The Guru Nanak Sikh Gurdwara is a Sikh place of worship in Surrey, British Columbia. It gained notoriety in the aftermath of the assassination of Hardeep Singh Nijjar, the temple's president since 2019 and a Canadian Sikh who advocated for the Khalistan movement.

==Stance on Khalistan==
According to The Globe and Mail, the early 2000s witnessed the declining influence of pro Khalistan Sikhs within Surrey's milieu, and the issue became a taboo. Nijjar, upon being elected head of the temple, set out to lift this taboo and introduced various Khalistan symbols and portraits of Sikh militants within the building. Accordingly, he aligned the temple's stance with hardline Khalistan sentiments and gave speeches censuring the Indian government. These changes provoked shock, fear and discomfort among some of the temple's attendants.

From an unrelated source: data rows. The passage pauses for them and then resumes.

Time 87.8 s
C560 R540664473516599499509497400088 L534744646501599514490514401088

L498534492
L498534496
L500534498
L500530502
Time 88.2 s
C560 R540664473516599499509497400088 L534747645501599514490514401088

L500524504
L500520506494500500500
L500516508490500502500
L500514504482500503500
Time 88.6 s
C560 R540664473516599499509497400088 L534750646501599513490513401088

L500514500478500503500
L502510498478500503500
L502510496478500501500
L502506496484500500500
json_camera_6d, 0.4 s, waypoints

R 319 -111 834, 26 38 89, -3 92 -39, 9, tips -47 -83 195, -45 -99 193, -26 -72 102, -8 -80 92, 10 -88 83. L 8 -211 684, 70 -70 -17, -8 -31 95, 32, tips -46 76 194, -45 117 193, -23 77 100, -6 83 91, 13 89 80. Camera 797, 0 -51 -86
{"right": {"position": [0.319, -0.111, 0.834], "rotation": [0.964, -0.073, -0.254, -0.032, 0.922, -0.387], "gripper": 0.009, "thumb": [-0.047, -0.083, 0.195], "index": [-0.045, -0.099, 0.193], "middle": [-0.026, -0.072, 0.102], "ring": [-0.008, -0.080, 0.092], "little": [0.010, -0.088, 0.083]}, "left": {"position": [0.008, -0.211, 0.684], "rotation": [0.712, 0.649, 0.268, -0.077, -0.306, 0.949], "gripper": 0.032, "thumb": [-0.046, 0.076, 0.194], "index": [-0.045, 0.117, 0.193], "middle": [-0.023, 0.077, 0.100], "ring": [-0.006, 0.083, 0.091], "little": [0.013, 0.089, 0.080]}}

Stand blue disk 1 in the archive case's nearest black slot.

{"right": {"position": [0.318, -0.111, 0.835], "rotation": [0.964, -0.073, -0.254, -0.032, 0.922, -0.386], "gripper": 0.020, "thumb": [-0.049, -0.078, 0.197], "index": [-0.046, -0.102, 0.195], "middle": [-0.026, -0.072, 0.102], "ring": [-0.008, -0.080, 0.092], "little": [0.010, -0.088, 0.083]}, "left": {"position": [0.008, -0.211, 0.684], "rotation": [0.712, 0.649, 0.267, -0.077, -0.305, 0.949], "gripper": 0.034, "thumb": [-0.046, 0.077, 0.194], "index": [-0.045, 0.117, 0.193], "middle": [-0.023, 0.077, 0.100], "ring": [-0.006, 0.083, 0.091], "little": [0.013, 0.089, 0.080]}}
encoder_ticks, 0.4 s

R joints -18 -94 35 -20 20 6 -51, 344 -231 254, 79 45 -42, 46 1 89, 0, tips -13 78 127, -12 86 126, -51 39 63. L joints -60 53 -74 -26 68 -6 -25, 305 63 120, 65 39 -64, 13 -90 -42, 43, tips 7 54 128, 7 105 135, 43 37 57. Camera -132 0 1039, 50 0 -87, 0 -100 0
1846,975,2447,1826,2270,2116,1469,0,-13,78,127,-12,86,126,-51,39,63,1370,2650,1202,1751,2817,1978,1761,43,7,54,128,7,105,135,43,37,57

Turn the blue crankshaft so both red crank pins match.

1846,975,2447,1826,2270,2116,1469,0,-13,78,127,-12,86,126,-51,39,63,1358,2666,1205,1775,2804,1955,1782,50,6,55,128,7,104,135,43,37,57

Portraits of Talwinder Singh Parmar, a Sikh militant and mastermind of the Air India bombing which killed 329 people, can be seen within the temple's dining hall. A billboard portraying Parmar has been erected outside the building, facing a major city thoroughfare. In the fall of 2023, the temple's congregants were seen yelling chants in favour of both Parmar as well as the Khalistan Tiger Force, a militant outfit the Indian government alleged Nijjar was directing. Ajaib Singh Bagri, a man acquitted in the Air India bombing trial, who gained notoriety for declaring "Until we kill 50,000 Hindus, we will not rest" at the founding convention of the World Sikh Organization, has reportedly "been staging a comeback" at the temple.